Владимир. Городские прогулки - страница 12
Девушка благоразумно отказывалась. Герцен слал из Владимира страстные письма: «Сегодня ночью я очень много думал о будущем. Мы должны соединиться и очень скоро, я даю сроку год. Нечего на них смотреть. Я обдумал целый план, все вычислил, но не скажу ни слова, в этом отношении от тебя требуется одно слепое повиновение…
<…> Наташа, божество, мое, нет, мало, Христос мой, дай руку, слушай: никто так не был любим, как ты. Всей этой вулканической душой, мечтательной, я полюбил тебя, – этого мало: я любил славу – бросил и эту любовь прибавил, я любил друзей – и это тебе, я любил… ну, люблю тебя одну, и ты должна быть моя, и скоро, потому что я сиротою без тебя. Ах, жаль мне маменьку.
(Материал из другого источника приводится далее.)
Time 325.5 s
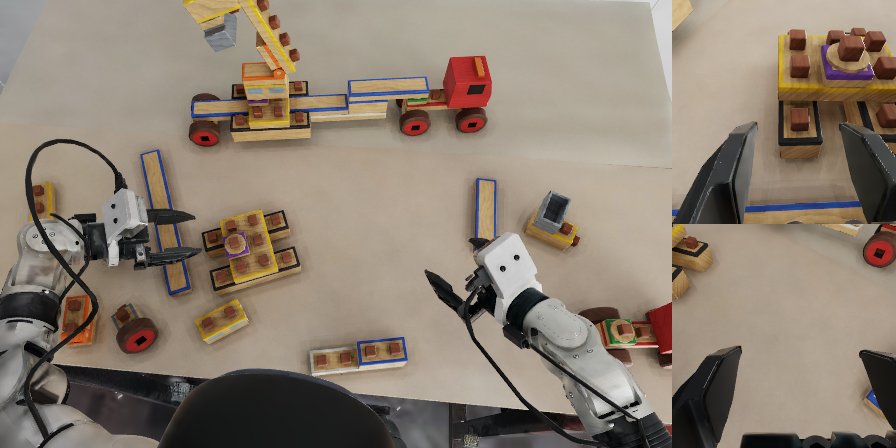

Ну, пусть она представит себе, что я умер. Я плачу, Наташа. Ах, кабы я мог спрятать мою голову на твоей груди. Ну, посмотрим друг на друга долго. Да не пиши, пожалуйста, возражений, ты понимаешь чего. Дай мне окрепнуть в этой мысли. Прощай. Ты сгоришь от моей любви, это огонь, один огонь».
В конце концов венчанье состоялось (впрочем, об этом мы еще расскажем отдельно). Губернаторша прислала невесте огромнейший букет цветов и в дополнение два куста роз. Архиерей поинтересовался, умеет ли молодая солить огурцы. И не поверил, когда та сказала, что умеет. Отец Герцена урезал жалование. Дядя подарил десять тысяч ассигнациями.
И молодожены зажили своим маленьким домом. Александр Иванович писал: «У нас не было ничего, да ведь решительно ничего: ни одежды, ни белья, ни посуды. Мы сидели под арестом в маленькой квартире, потому что не в чем было выйти. Матвей из экономических видов сделал отчаянный шаг превратиться в повара, но кроме бифштекса и котлет он не умел ничего делать и потому держался больше вещей, по натуре готовых: ветчины, соленой рыбы, молока, яиц, сыру и каких-то пряников с мятой. Обед был для нас бесконечным источником смеха: иногда молоко подавалось сначала – это значило суп, иногда после всего вместо десерта… Так бедствовали мы и пробились с год времени. Наконец и отцу моему надоело брать нас, как крепость, голодом; он, не прибавляя ничего к окладу, стал присылать денежные подарки».
Но несмотря на это, Александр Иванович был счастлив. Писал своему другу, архитектору Александру Витбергу: «Что касается до моего дела, более перевода во Владимир ничего нельзя было сделать. Государь сказал: «Я для них назначил срок».
Но теперь что же мне Владимир – угол рая, и ежели человеку надобна земная опора, не все ли равно, где она – на Клязьме или на Эльбе? Я до того счастлив, что мне иногда становится страшно. За что же провидение меня так наградило? Неужели за мои мелкие страдания? В самом деле, как необъятно наше блаженство, даже все эти непреоборимые препятствия исчезли, растаяли от чистого огня любви чистой. Папенька и Лев Алексеевич с первой же почтой писали мир и поздравление, и хотя, кажется, папенька хочет немножко меня потеснить материальными средствами, но это больше отцовское наказание, временное, нежели сердце. Еще раз прощайте. Целую и обнимаю вас».
И в другой раз: «Ну что я вам скажу о себе? Счастлив, сколько может человек быть счастлив на земле, сколько может быть счастлив человек, имеющий душу, раскрытую и светлому, и высокому и симпатичную к страданиям других.
Наташа – поэт безумный, неземной, в ней все необыкновенно: она дика, боится толпы, но со мною высока и изящна. Кстати, я хотел вам написать, она тоже, как вы, не любит смех, никогда не произносит напрасно имя Бога и не любит Гогартовых карикатур. Это напомнит вам нашу жизнь совокупную. А я думаю, подчас вам сладко вспоминать мрачные 1836 и 1837 годы: и в дальней Вятке вы нашли человека, душевно преданного, с пламенною любовью к вам».